Probably the most famous example of this traditionalism, at least in Latin accounts of Roman social life, though is unfair and betrays an equally traditional custom of judging peasantry by non-peasant contexts. Water wheels were extremely common in the countryside in the 1640s, used for a variety of tasks. But most were horizontal water wheels, of a type Strabo would’ve recognized, and far less efficient than the vertical water wheel. At first glance this seems like a textbook example of the primitive nature of much Roman agriculture.

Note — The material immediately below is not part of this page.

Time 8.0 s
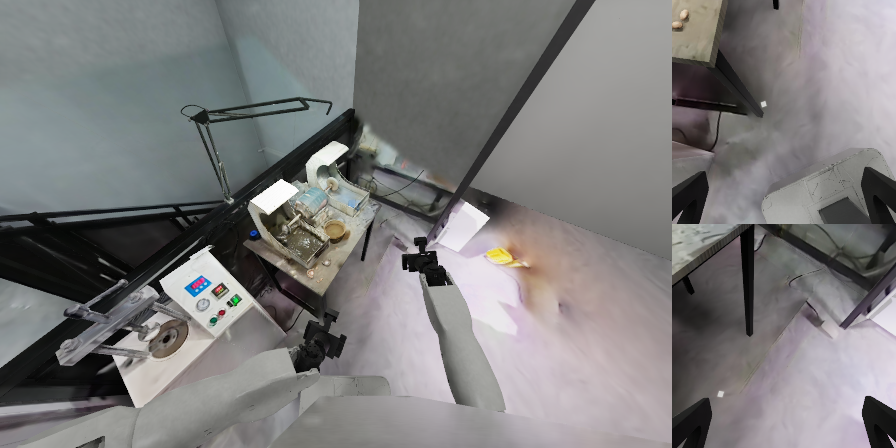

However these horizontal water wheels, while inefficient, are easy to build and maintain. Vertical water wheels are far more efficient in terms of the work they can do but require a complex gearing mechanism to make that work useful, and are thus far more expensive. A great landlord with the ability to force their peasantry to use only their mill thus had a large captive audience of customers that would merit the expense to pay for the greater initial outlay. But the horizontal water wheels of the countryside were primarily for the use of individual or small group peasant holdings. There was not enough expected advantage to warrant the expensive vertical water wheel, but the horizontal fulfilled their needs admirably, and so that is what they used and continued to use. It should also be noted that in contexts where the scale was big enough to justify the extra expense, vertical water wheels would be found in abundance.
Thus those many horizontal water wheels are a good exemplar, but for different reasons than are usually assumed. The peasants who built and maintained them knew their needs, and also their resources and limitations, and the limits of the possible and the dangers of pushing past them, off a cliff, were ever present in their minds. But the water wheels also showed a willingness to develop and innovate when the opportunities were present and available. Ever since the end of the Time of the Troubles and the era of the Flowering, through the rising urbanization and commercialization of society, those opportunities, for both good and ill, had been growing.
[1] From OTL, see Braudel, Mediterranean, Vol. 1. Early modern livestock in general would be small compared to modern varieties, but the difference in size was present and noticed by observers in the OTL 1500s and 1600s.
[2] Also from OTL, but replace Romans with Spaniards. Spanish garrisons in the Low Countries contracted scurvy, which they were not used to getting when stationed in Iberia or Italy.
[3] Michael Decker, “Frontier Settlement and Economy in the Byzantine East” in Dumbarton Oaks Papers 61 (2007), pgs. 258-60.